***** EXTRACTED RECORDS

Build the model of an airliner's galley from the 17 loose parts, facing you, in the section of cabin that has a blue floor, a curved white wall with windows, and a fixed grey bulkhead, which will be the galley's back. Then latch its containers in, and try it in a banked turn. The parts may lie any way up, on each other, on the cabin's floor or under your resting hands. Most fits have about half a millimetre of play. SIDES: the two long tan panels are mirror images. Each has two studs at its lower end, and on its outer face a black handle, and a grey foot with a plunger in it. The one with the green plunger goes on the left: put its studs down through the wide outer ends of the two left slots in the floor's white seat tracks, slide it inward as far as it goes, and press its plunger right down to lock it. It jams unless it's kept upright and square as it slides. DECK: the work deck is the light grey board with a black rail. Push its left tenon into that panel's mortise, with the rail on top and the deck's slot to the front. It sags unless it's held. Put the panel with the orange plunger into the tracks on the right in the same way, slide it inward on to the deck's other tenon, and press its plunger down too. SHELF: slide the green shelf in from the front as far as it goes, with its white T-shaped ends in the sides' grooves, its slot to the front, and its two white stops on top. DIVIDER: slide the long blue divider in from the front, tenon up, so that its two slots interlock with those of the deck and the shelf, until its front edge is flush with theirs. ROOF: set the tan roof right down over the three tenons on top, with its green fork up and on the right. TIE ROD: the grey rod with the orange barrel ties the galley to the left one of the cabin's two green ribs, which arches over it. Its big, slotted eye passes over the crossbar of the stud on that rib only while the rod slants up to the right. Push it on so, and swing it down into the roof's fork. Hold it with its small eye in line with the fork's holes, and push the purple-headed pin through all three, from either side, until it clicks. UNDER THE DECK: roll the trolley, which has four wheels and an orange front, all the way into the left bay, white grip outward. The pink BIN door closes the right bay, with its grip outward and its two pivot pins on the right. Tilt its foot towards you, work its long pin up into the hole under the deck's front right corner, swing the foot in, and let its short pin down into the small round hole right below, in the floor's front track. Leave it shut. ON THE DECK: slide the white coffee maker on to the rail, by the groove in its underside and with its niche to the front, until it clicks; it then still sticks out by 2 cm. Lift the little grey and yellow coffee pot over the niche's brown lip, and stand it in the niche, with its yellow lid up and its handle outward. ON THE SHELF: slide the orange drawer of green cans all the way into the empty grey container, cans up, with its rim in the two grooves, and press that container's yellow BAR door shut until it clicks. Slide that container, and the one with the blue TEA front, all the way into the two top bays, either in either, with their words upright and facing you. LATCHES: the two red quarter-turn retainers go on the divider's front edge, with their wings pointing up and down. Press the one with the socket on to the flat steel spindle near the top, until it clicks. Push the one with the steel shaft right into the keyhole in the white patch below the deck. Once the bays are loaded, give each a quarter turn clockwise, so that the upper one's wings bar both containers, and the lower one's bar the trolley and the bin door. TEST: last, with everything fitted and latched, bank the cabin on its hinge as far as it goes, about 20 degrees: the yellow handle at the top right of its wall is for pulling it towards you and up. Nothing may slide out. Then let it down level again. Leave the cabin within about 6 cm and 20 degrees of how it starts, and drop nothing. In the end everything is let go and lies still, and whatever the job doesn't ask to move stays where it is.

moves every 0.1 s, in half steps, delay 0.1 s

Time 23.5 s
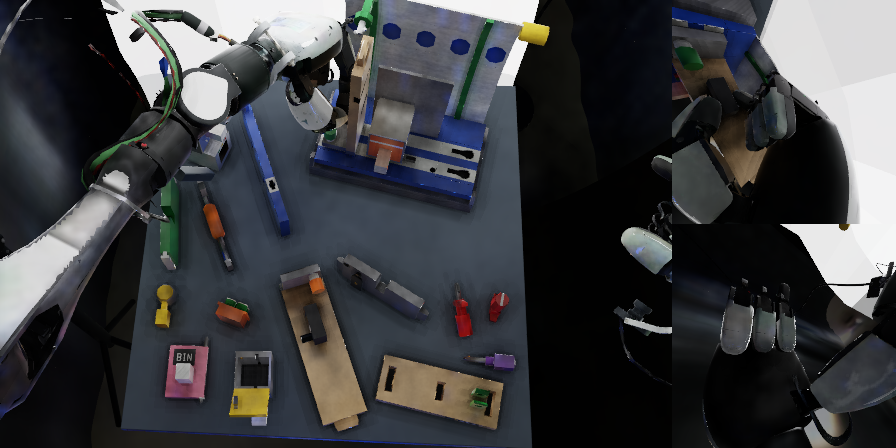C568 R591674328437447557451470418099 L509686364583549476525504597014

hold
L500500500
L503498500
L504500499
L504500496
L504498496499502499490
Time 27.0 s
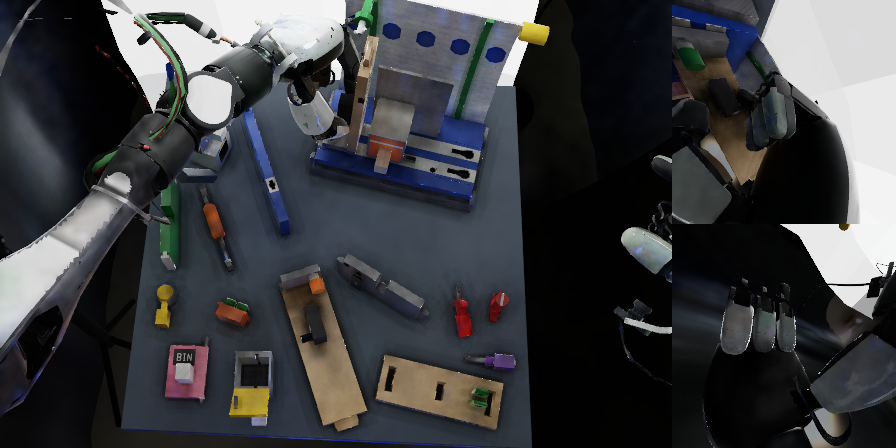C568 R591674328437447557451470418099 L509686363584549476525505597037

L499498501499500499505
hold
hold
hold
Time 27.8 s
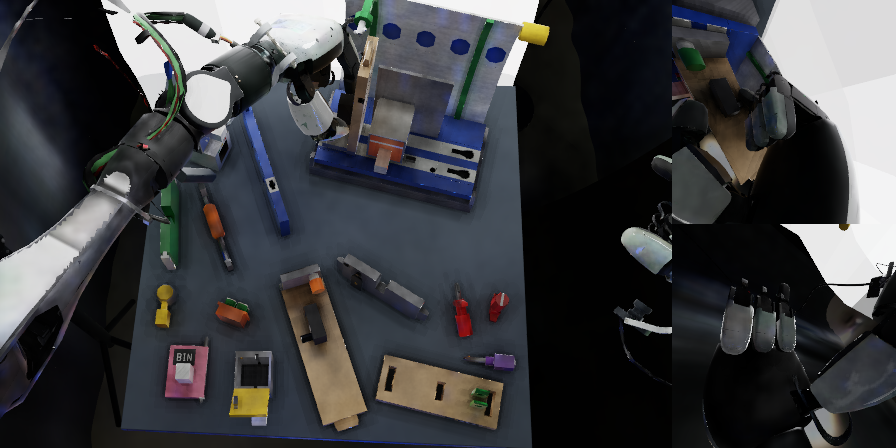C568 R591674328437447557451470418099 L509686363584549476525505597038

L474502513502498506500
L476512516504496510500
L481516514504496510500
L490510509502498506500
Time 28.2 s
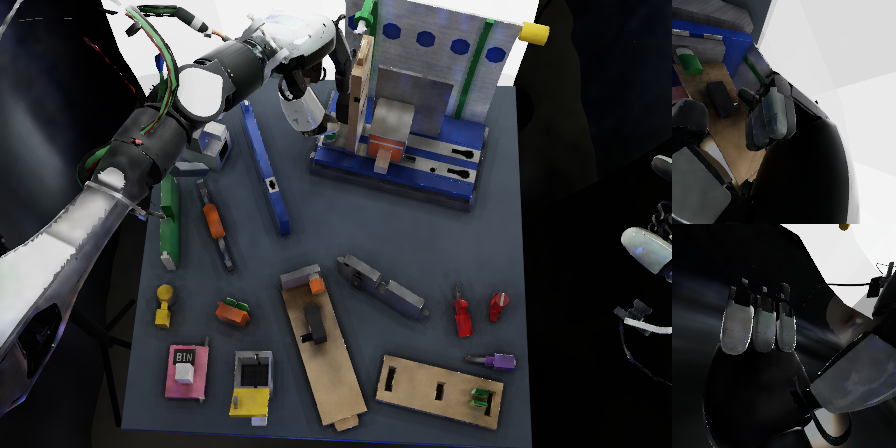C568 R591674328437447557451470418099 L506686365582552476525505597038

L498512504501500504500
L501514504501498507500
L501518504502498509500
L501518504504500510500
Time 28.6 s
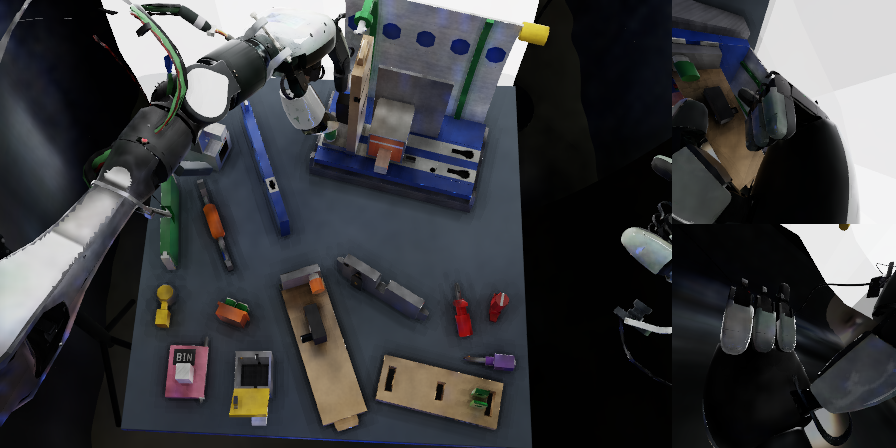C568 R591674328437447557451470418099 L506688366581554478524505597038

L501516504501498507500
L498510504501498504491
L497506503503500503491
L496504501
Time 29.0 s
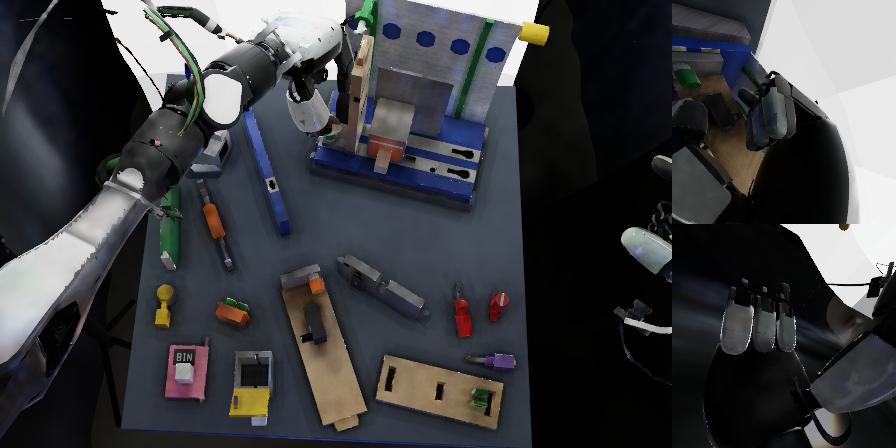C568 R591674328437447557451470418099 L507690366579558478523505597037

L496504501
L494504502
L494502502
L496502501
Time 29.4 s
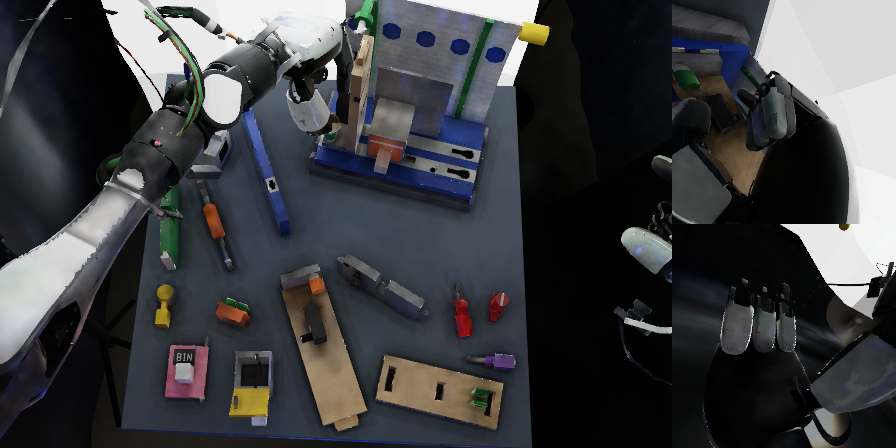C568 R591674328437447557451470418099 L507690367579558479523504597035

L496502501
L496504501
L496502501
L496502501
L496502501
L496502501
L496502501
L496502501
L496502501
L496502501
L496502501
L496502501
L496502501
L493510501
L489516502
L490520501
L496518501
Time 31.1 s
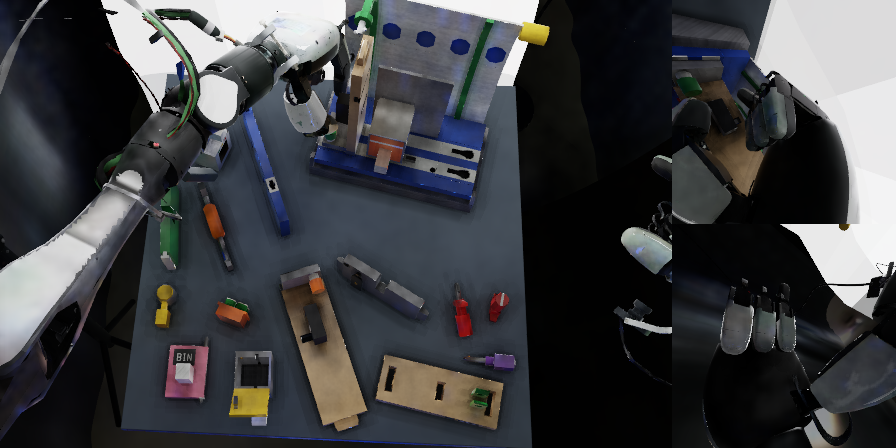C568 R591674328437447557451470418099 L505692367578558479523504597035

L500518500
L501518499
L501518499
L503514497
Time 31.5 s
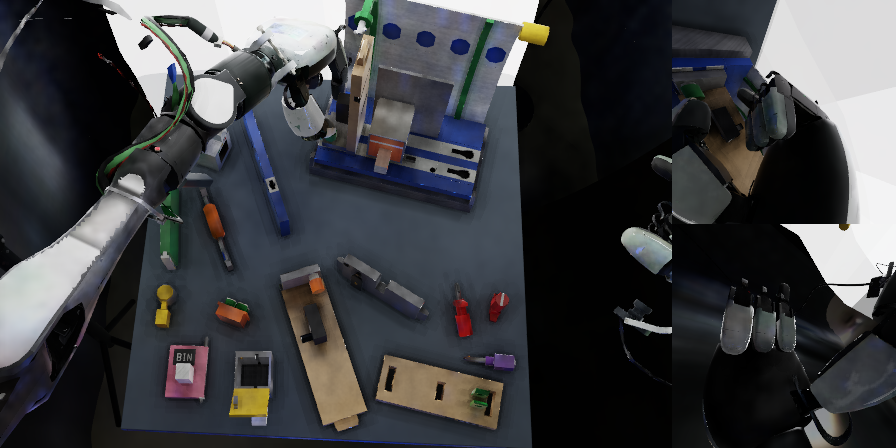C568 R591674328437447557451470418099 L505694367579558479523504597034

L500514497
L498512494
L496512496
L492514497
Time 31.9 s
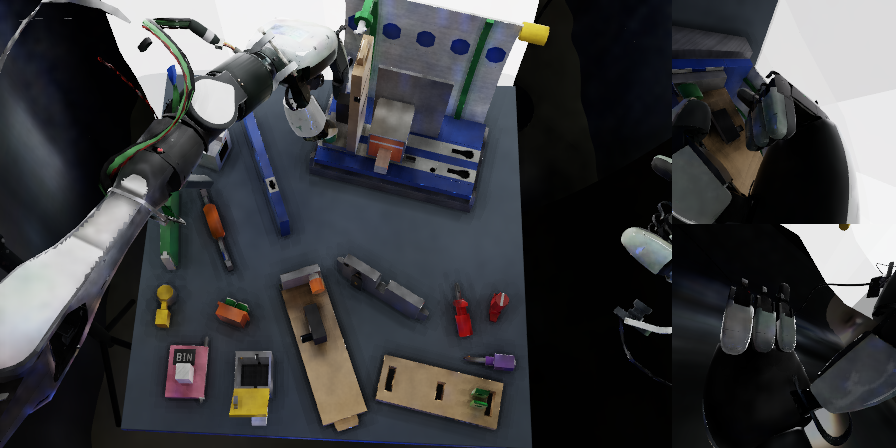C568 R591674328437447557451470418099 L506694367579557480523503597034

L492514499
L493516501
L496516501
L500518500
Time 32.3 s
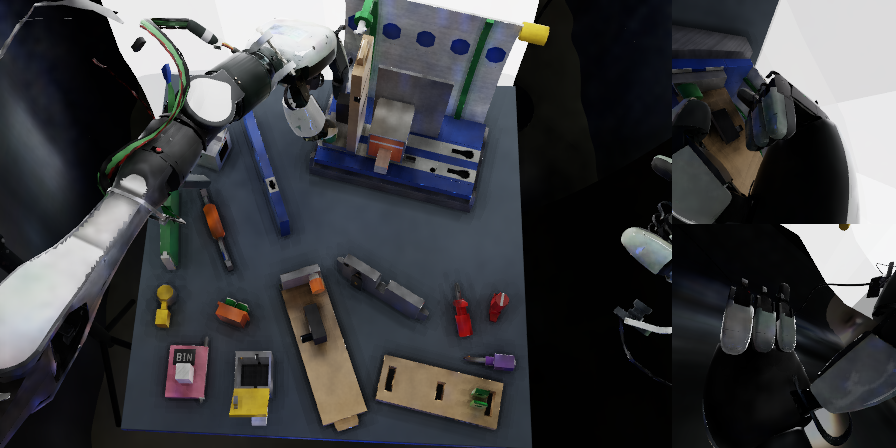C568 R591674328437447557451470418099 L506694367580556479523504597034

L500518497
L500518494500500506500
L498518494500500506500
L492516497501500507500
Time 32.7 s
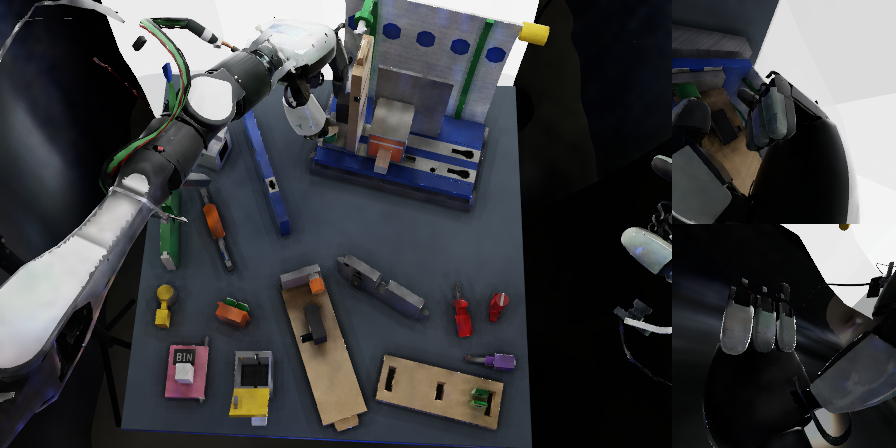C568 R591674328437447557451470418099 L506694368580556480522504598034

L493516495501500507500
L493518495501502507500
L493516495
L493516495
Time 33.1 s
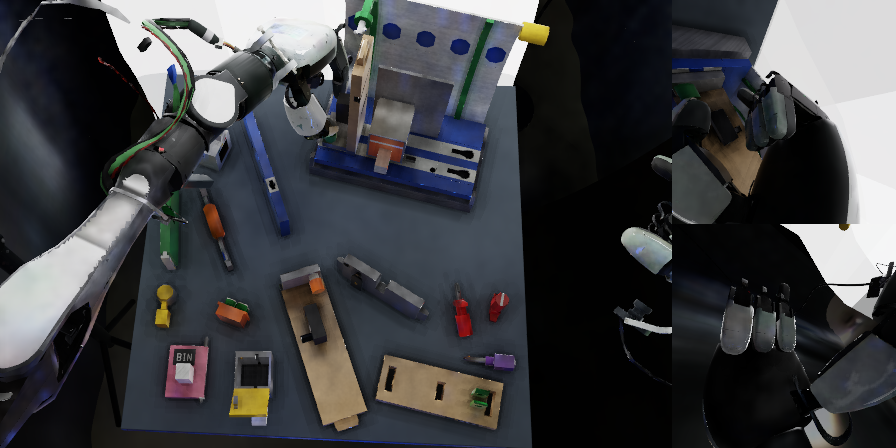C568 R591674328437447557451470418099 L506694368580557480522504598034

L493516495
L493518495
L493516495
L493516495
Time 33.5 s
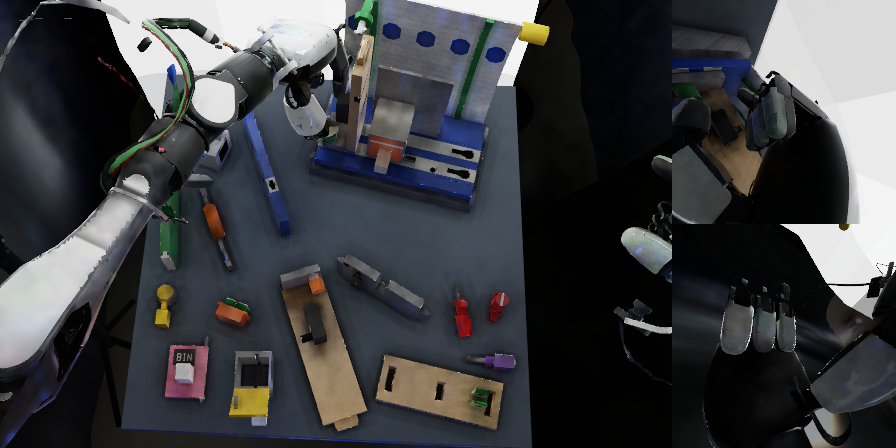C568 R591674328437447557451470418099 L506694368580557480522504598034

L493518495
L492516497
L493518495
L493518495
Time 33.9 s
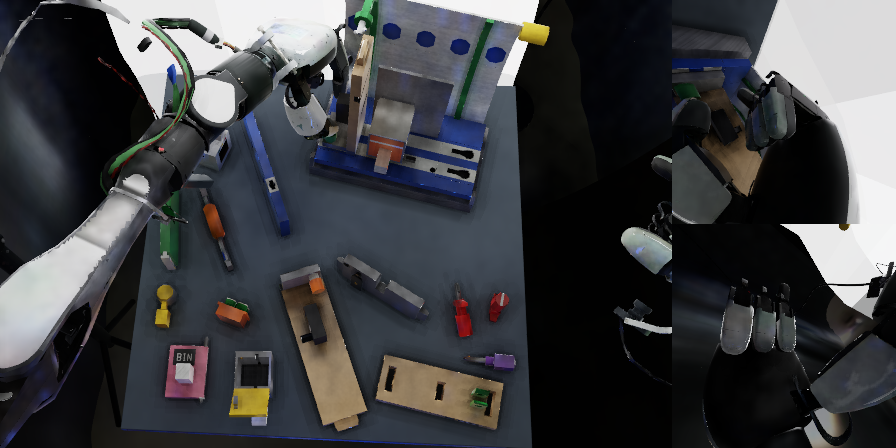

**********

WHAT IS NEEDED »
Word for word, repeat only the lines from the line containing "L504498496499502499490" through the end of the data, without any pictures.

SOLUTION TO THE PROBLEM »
L504498496499502499490
Time 27.0 s
C568 R591674328437447557451470418099 L509686363584549476525505597037

L499498501499500499505
hold
hold
hold
Time 27.8 s
C568 R591674328437447557451470418099 L509686363584549476525505597038

L474502513502498506500
L476512516504496510500
L481516514504496510500
L490510509502498506500
Time 28.2 s
C568 R591674328437447557451470418099 L506686365582552476525505597038

L498512504501500504500
L501514504501498507500
L501518504502498509500
L501518504504500510500
Time 28.6 s
C568 R591674328437447557451470418099 L506688366581554478524505597038

L501516504501498507500
L498510504501498504491
L497506503503500503491
L496504501
Time 29.0 s
C568 R591674328437447557451470418099 L507690366579558478523505597037

L496504501
L494504502
L494502502
L496502501
Time 29.4 s
C568 R591674328437447557451470418099 L507690367579558479523504597035

L496502501
L496504501
L496502501
L496502501
L496502501
L496502501
L496502501
L496502501
L496502501
L496502501
L496502501
L496502501
L496502501
L493510501
L489516502
L490520501
L496518501
Time 31.1 s
C568 R591674328437447557451470418099 L505692367578558479523504597035

L500518500
L501518499
L501518499
L503514497
Time 31.5 s
C568 R591674328437447557451470418099 L505694367579558479523504597034

L500514497
L498512494
L496512496
L492514497
Time 31.9 s
C568 R591674328437447557451470418099 L506694367579557480523503597034

L492514499
L493516501
L496516501
L500518500
Time 32.3 s
C568 R591674328437447557451470418099 L506694367580556479523504597034

L500518497
L500518494500500506500
L498518494500500506500
L492516497501500507500
Time 32.7 s
C568 R591674328437447557451470418099 L506694368580556480522504598034

L493516495501500507500
L493518495501502507500
L493516495
L493516495
Time 33.1 s
C568 R591674328437447557451470418099 L506694368580557480522504598034

L493516495
L493518495
L493516495
L493516495
Time 33.5 s
C568 R591674328437447557451470418099 L506694368580557480522504598034

L493518495
L492516497
L493518495
L493518495
Time 33.9 s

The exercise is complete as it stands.